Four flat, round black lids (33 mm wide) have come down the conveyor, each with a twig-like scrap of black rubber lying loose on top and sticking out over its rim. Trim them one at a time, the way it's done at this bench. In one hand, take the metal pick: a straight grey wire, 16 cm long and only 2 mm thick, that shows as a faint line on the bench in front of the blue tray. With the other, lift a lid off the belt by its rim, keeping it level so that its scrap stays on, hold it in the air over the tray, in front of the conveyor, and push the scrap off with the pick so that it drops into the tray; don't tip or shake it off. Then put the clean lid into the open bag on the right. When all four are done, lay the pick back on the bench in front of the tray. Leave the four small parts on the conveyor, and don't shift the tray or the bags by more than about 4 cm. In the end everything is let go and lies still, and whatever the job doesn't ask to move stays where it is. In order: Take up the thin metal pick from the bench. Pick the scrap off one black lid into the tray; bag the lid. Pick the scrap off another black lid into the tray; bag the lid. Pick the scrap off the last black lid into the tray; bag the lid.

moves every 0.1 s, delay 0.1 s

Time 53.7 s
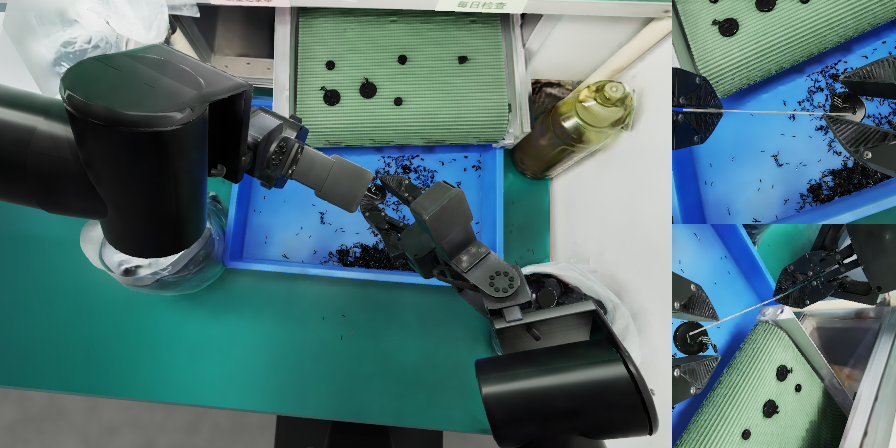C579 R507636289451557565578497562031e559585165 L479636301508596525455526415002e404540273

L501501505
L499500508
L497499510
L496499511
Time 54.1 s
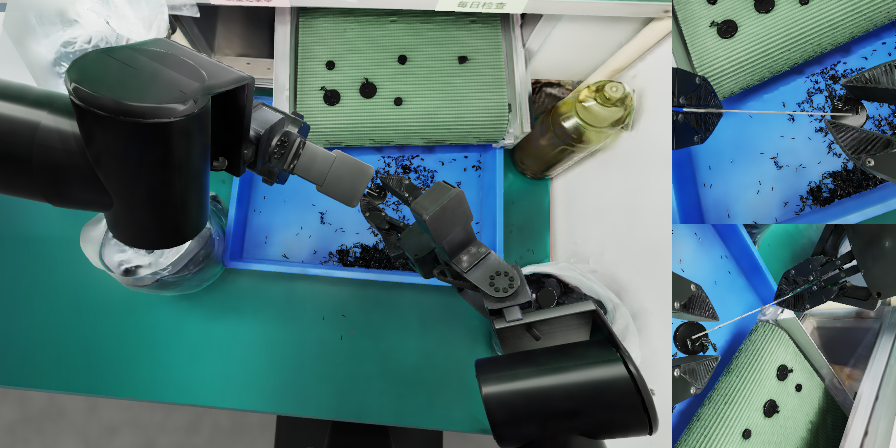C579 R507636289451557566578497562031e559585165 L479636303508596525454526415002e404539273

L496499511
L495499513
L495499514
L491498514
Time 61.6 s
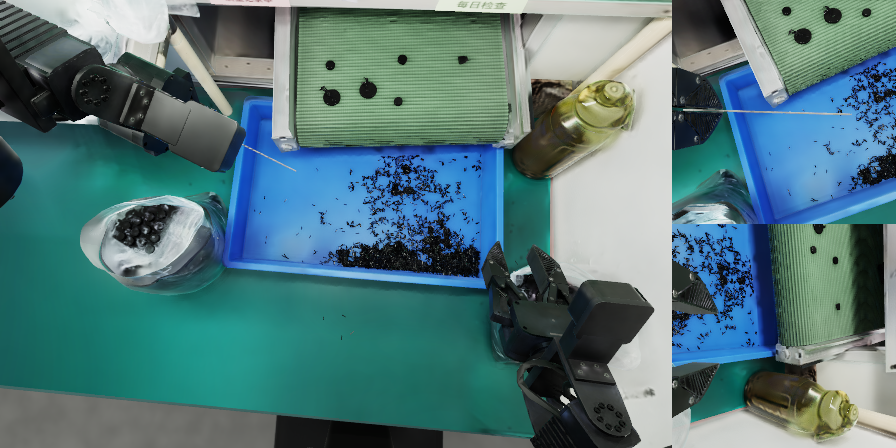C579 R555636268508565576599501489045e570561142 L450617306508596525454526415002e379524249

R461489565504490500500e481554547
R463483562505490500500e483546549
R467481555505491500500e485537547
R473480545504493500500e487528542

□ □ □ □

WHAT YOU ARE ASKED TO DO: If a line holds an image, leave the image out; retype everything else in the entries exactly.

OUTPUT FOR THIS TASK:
Four flat, round black lids (33 mm wide) have come down the conveyor, each with a twig-like scrap of black rubber lying loose on top and sticking out over its rim. Trim them one at a time, the way it's done at this bench. In one hand, take the metal pick: a straight grey wire, 16 cm long and only 2 mm thick, that shows as a faint line on the bench in front of the blue tray. With the other, lift a lid off the belt by its rim, keeping it level so that its scrap stays on, hold it in the air over the tray, in front of the conveyor, and push the scrap off with the pick so that it drops into the tray; don't tip or shake it off. Then put the clean lid into the open bag on the right. When all four are done, lay the pick back on the bench in front of the tray. Leave the four small parts on the conveyor, and don't shift the tray or the bags by more than about 4 cm. In the end everything is let go and lies still, and whatever the job doesn't ask to move stays where it is. In order: Take up the thin metal pick from the bench. Pick the scrap off one black lid into the tray; bag the lid. Pick the scrap off another black lid into the tray; bag the lid. Pick the scrap off the last black lid into the tray; bag the lid.

moves every 0.1 s, delay 0.1 s

Time 53.7 s
C579 R507636289451557565578497562031e559585165 L479636301508596525455526415002e404540273

L501501505
L499500508
L497499510
L496499511
Time 54.1 s
C579 R507636289451557566578497562031e559585165 L479636303508596525454526415002e404539273

L496499511
L495499513
L495499514
L491498514
Time 61.6 s
C579 R555636268508565576599501489045e570561142 L450617306508596525454526415002e379524249

R461489565504490500500e481554547
R463483562505490500500e483546549
R467481555505491500500e485537547
R473480545504493500500e487528542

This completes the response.